Brian Krebs published an investigation showing that Huge Networks, a Brazilian DDoS protection firm, has been running the Mirai-based botnet behind a years-long DDoS campaign against other Brazilian ISPs. An exposed open directory revealed Portuguese-language Python attack scripts that relied on the personal SSH keys of Huge Networks CEO Erick Nascimento. The botnet ran on compromised TP-Link Archer AX21 routers and unmanaged DNS servers, attacking Brazilian IP prefixes for 10-60 seconds at a time. Nascimento says a January 2026 intrusion compromised his SSH keys; he denies running the attacks. ISPs say the attacks have been ongoing since December 2024.

Check
If you run a TP-Link Archer AX21 router or any consumer router for business use, factory-reset it and update to the latest firmware - they remain a primary Mirai botnet recruitment target.
Affected
TP-Link Archer AX21 routers and similar consumer-grade equipment remain widely used as Mirai botnet members. Brazilian ISPs are the targets, but Mirai variants are used worldwide. The deeper pattern: DDoS protection firms turning out to be the source of the attacks they bill to mitigate is recurring (Krebs identified the original 2016 Mirai authors as DDoS provider co-owners).
Fix
For TP-Link Archer AX21 owners: factory reset, update firmware, disable WAN-side admin access. Replace if firmware is end-of-life. For organizations evaluating DDoS providers: ask for clear separation between attack telemetry and customer acquisition, request audited proof of how attack traffic is sourced, and consider providers in jurisdictions with stronger anti-fraud regulations.

Mirai botnet exploits a year-old D-Link PoC to build fresh botnets on discontinued routers (CVE-2025-29635)

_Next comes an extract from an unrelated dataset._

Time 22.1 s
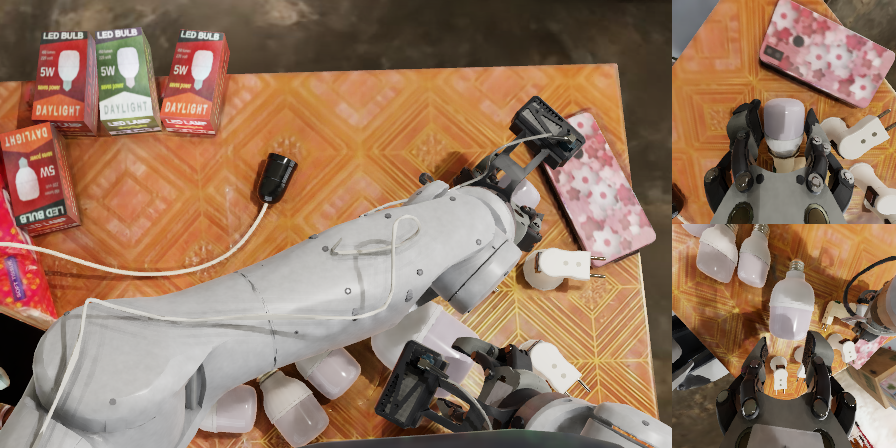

Akamai's Security Intelligence and Response Team caught a Mirai variant actively exploiting CVE-2025-29635, a command-injection flaw in discontinued D-Link DIR-823X routers, roughly one year after the vulnerability was publicly disclosed and its proof-of-concept exploit posted to GitHub (and later removed). The flaw lives in the sub_42232C function of the router firmware, where an attacker-controlled macaddr field is copied into a command buffer via snprintf and passed to system() without validation, enabling remote command execution through a crafted POST to /goform/set_prohibiting. Firmware versions 240126 and 24082 are affected. D-Link retired the DIR-823X line in 2025, so there is no vendor patch and no vendor patch coming. The Mirai variant, called 'tuxnokill' by its authors, drops from 88.214.20[.]14 via a simple shell script, supports multiple CPU architectures, uses XOR key 0x30 to obfuscate strings, and phones home to 64.89.161[.]130 on TCP port 44300. The same operator is chaining D-Link alongside CVE-2023-1389 (TP-Link AX21) and a ZTE ZXV10 H108L RCE, giving them a diverse pool of end-of-life consumer routers to enslave. At the time Akamai reported, CVE-2025-29635 was not yet on the CISA KEV catalog. The lesson: public PoCs against dead hardware do not stay dormant forever, and the 'wait for active exploitation' instinct gives attackers a year's head start.

Check
Check your external attack surface (including remote-worker home networks that terminate corporate VPNs) for any D-Link DIR-823X, TP-Link AX21, or ZTE ZXV10 H108L routers facing the internet.
Affected
D-Link DIR-823X firmware 240126 and 24082 (the entire discontinued product line is affected and will not receive a vendor patch). Also actively targeted: TP-Link AX21 routers vulnerable to CVE-2023-1389 and ZTE ZXV10 H108L devices.
Fix
Replace affected D-Link DIR-823X units with a supported model - there is no fix. For TP-Link AX21, apply the vendor firmware addressing CVE-2023-1389. Block outbound traffic to 88.214.20[.]14 and 64.89.161[.]130 at your corporate perimeter and DNS resolver, and hunt for any past connections to them in flow logs. For remote-worker environments, enforce corporate-approved home-router models or at minimum audit for end-of-life consumer hardware terminating VPN tunnels.